There is plenty of scope to broaden DfID’s remit to hit wider security and economic objectives, demonstrating how aid prevents international problems becoming British ones. DfID money has helped develop vaccines for Ebola and other diseases. A focus on good governance and stability can lessen migratory flows from states failing to provide basic living standards and good jobs. The Investment Facility for Utilising UK Specialist Expertise ( IFUSE) programme, for example, matches British experts from organisations as diverse as the Met Office, CPS and Bank of England to partner governments in need of support. In this digital age, we are also deploying technology to help entrepreneurs circumvent inexpert, inflexible or corrupt governments. DfID’s Energy Africa work, for instance, assists people in overcome regulatory barriers to power their homes through rooftop solar systems.
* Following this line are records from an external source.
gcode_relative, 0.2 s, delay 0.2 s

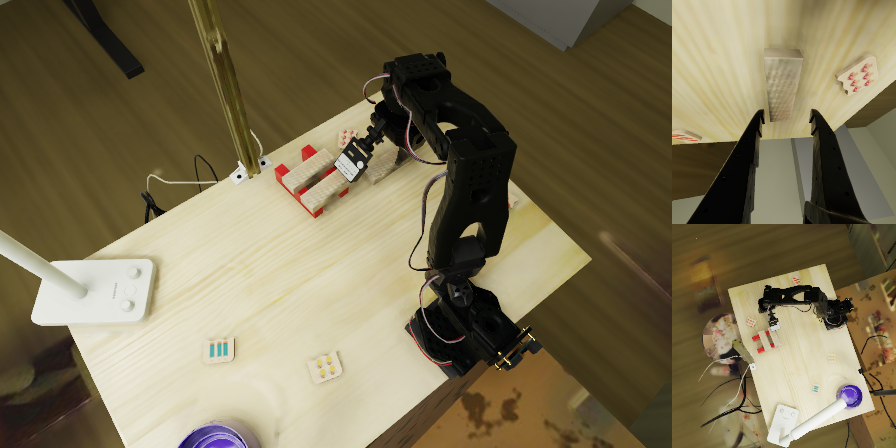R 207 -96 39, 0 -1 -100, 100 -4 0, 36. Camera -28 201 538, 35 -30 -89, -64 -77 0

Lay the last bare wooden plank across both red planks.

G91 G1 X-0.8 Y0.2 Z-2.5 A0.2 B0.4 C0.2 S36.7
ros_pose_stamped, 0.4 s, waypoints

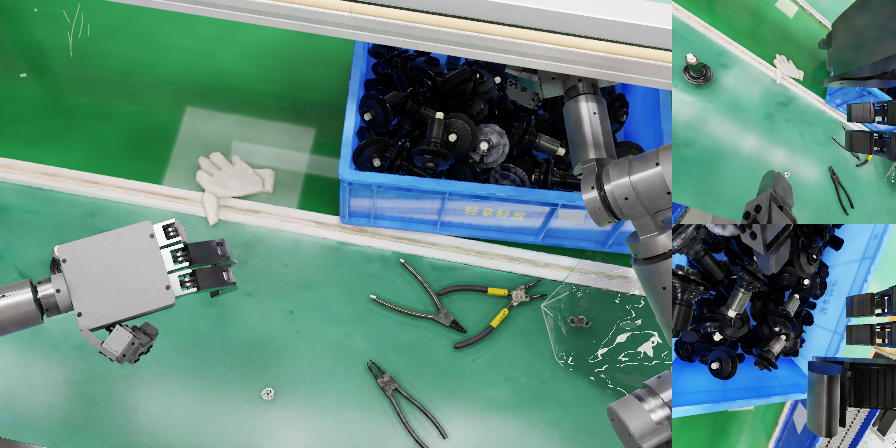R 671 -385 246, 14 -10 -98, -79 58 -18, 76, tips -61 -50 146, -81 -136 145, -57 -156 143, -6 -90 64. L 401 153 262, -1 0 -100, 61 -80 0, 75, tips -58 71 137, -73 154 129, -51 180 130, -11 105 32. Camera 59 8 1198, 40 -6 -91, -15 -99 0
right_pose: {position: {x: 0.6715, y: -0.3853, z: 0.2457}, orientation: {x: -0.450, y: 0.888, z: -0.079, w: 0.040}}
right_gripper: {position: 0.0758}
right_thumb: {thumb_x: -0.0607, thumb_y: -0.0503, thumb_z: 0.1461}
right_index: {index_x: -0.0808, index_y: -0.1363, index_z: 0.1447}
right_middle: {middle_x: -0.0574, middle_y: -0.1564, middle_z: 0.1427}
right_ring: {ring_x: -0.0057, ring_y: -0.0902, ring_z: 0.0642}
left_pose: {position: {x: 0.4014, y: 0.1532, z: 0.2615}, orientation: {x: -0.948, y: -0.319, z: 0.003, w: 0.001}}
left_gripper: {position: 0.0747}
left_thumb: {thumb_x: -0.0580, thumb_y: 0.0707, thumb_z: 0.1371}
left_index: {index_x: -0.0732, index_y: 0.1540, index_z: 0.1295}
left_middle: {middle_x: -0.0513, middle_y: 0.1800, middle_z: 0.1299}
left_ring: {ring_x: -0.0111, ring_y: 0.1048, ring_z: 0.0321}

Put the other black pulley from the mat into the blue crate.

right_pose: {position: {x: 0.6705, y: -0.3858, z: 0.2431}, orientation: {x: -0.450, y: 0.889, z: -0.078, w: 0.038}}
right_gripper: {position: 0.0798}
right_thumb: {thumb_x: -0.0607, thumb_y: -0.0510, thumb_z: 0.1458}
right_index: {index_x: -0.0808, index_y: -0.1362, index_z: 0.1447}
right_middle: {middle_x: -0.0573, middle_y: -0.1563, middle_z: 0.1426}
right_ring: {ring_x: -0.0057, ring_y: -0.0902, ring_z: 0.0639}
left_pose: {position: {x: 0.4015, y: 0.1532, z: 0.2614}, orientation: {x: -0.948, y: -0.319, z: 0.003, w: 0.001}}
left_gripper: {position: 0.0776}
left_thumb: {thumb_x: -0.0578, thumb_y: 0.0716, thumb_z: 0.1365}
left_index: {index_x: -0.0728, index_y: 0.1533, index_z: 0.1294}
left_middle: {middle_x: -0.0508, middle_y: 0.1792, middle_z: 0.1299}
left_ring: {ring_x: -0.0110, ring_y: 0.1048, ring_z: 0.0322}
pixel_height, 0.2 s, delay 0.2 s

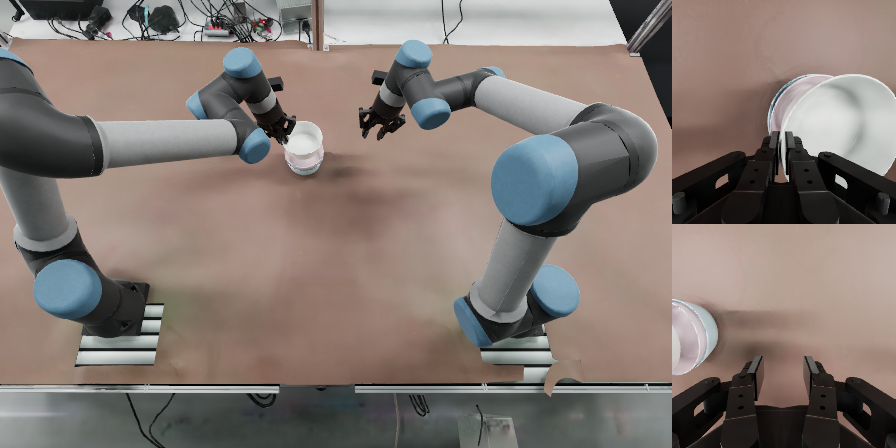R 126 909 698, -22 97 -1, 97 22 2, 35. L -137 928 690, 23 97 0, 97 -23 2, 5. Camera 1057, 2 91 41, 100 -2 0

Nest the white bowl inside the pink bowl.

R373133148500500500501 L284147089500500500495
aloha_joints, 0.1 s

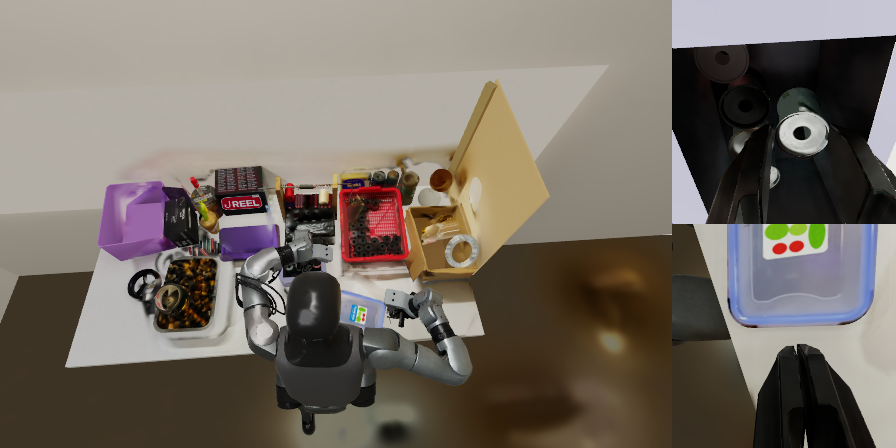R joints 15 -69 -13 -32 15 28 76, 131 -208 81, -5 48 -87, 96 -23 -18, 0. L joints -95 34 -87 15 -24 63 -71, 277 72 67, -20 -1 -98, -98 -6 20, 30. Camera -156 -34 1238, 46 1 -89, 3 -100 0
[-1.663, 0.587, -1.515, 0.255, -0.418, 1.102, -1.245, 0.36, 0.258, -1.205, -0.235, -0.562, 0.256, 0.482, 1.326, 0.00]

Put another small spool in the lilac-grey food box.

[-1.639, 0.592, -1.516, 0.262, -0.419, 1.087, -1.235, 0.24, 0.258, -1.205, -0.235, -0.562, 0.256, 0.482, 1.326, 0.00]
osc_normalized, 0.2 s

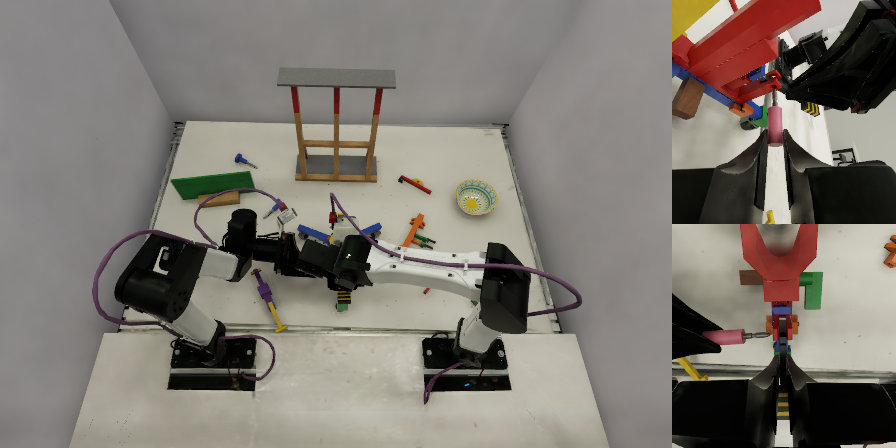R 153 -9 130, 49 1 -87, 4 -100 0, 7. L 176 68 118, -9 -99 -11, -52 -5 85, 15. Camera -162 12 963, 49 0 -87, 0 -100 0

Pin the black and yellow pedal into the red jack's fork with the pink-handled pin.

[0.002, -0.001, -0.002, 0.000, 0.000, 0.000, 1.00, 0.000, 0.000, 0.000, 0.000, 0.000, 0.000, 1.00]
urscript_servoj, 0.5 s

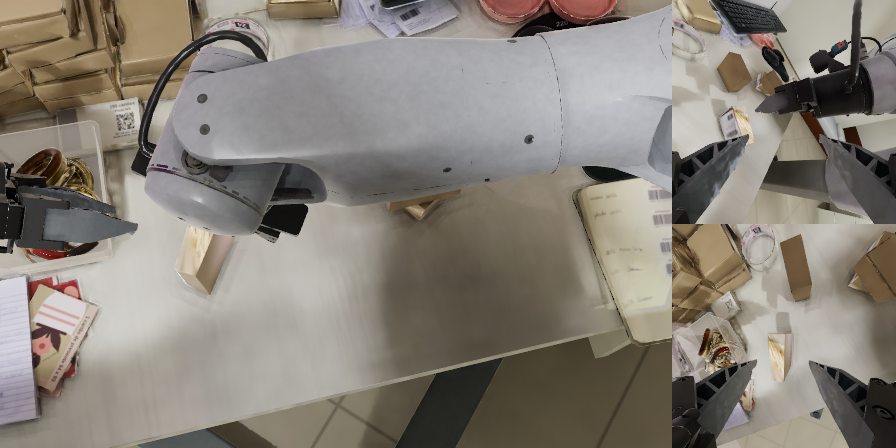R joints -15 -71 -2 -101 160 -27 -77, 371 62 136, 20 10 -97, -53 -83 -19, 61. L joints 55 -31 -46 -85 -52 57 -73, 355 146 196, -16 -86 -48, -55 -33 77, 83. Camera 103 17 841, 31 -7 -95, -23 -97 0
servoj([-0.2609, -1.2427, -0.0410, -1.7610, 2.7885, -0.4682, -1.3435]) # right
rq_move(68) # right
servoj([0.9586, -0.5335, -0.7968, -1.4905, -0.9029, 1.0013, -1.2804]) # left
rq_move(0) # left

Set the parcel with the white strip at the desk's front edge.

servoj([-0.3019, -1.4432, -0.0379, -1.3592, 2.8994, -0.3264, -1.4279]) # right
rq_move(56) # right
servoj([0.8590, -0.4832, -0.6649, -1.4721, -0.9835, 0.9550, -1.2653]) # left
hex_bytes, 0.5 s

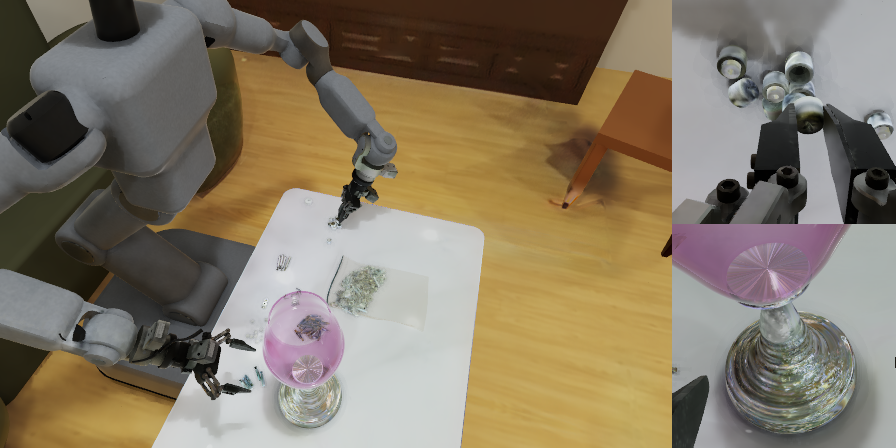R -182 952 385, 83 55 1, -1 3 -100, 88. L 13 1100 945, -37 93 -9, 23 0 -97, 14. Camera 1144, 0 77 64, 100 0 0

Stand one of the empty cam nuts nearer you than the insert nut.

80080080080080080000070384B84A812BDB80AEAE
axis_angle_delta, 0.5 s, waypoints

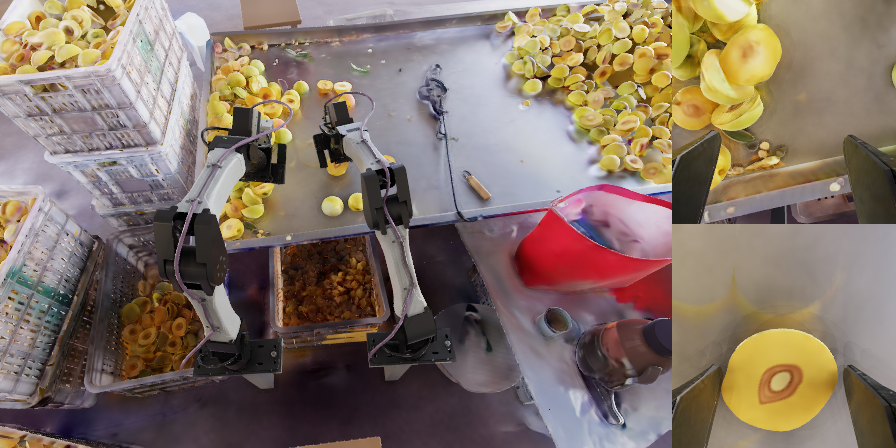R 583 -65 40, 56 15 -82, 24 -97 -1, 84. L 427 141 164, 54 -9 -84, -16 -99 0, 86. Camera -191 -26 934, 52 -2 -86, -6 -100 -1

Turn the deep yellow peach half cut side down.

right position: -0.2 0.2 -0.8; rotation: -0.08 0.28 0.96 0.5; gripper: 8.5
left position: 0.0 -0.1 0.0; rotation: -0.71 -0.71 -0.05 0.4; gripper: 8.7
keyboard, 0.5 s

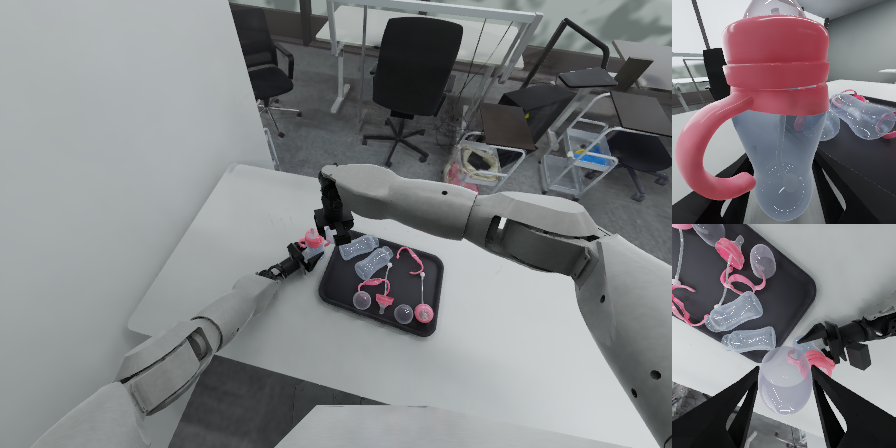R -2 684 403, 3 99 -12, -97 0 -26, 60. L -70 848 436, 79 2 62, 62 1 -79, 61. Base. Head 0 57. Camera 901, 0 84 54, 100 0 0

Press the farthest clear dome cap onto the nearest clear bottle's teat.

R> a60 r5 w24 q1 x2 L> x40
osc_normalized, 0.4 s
Closer to home, I am optimistic that the Prime Minister’s renegotiation of our relationship with the EU may prove only the opening salvo in a thorough, ongoing process of European reform. In this way our nation will be at the forefront of advancing a free trade and competitiveness agenda well beyond the referendum, assisted by our energetic team within the Alliance of European Conservatives and Reformists.

We shall always need to have our international work backed up by conventional military force, strong alliances, a nimble security service and a nuclear deterrent. To neglect those crucial components of our international engagement is to risk being coerced into submission when diplomatic efforts fail. But efforts to find innovative, flexible solutions to today’s intractable global conflicts can help assuage understandable doubts among the British public that force alone can deliver lasting positive outcomes in the twenty-first century.

2016 is the year of opportunity for the Conservative Party in setting out a bold and sure-footed vision of modern Britain’s contribution to global affairs. It is likely that by year end, the British people will have had their chance to pronounce on the issue of our EU membership. Conservatives must then regroup and govern. The unanticipated ascendancy of Corbyn reminds us that there remains a strand of domestic apologist thought that still needs to be decisively defeated if global dangers are to be confronted. It is the duty now of our Conservative Party to remind the public that Britain needs to be engaged and active in positively shaping an increasingly uncertain world.